Comparing Human and Machine Bias in Face Recognition

Samuel Dooley,Ryan Downing,George Wei,Nathan Shankar,Bradon Thymes,Gudrun Thorkelsdottir,Tiye Kurtz-Miott,Rachel Mattson,Olufemi Obiwumi,Valeriia Cherepanova,Micah Goldblum,John P Dickerson,Tom Goldstein

Much recent research has uncovered and discussed serious concerns of bias in facial analysis technologies, finding performance disparities between groups of people based on perceived gender, skin type, lighting condition, etc.
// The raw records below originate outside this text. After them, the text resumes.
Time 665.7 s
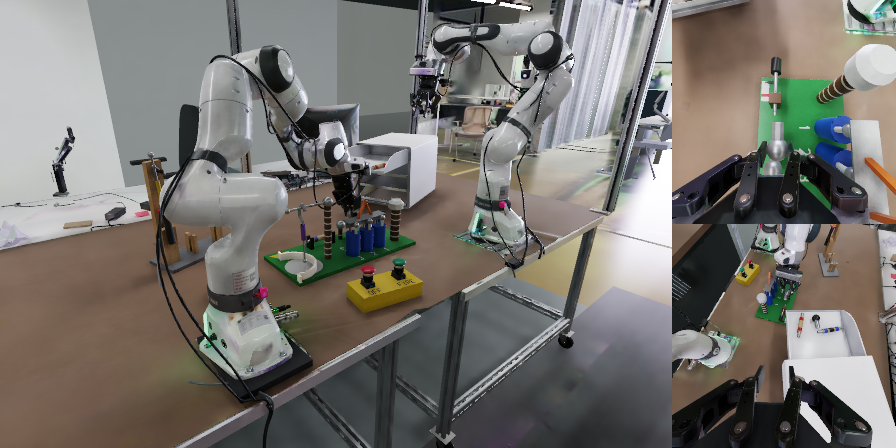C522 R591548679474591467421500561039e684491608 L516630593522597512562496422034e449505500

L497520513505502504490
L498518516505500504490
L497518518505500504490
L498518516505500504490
These audits are immensely important and successful at measuring algorithmic bias but have two major challenges: the audits (1) use facial recognition datasets which lack quality metadata, like LFW and CelebA, and (2) do not compare their observed algorithmic bias to the biases of their human alternatives. In this paper, we release improvements to the LFW and CelebA datasets which will enable future researchers to obtain measurements of algorithmic bias that are not tainted by major flaws in the dataset (e.g. identical images appearing in both the gallery and test set). We also use these new data to develop a series of challenging facial identification and verification questions that we administered to various algorithms and a large, balanced sample of human reviewers. We find that both computer models and human survey participants perform significantly better at the verification task, generally obtain lower accuracy rates on dark-skinned or female subjects for both tasks, and obtain higher accuracy rates when their demographics match that of the question. Computer models are observed to achieve a higher level of accuracy than the survey participants on both tasks and exhibit bias to similar degrees as the human survey participants.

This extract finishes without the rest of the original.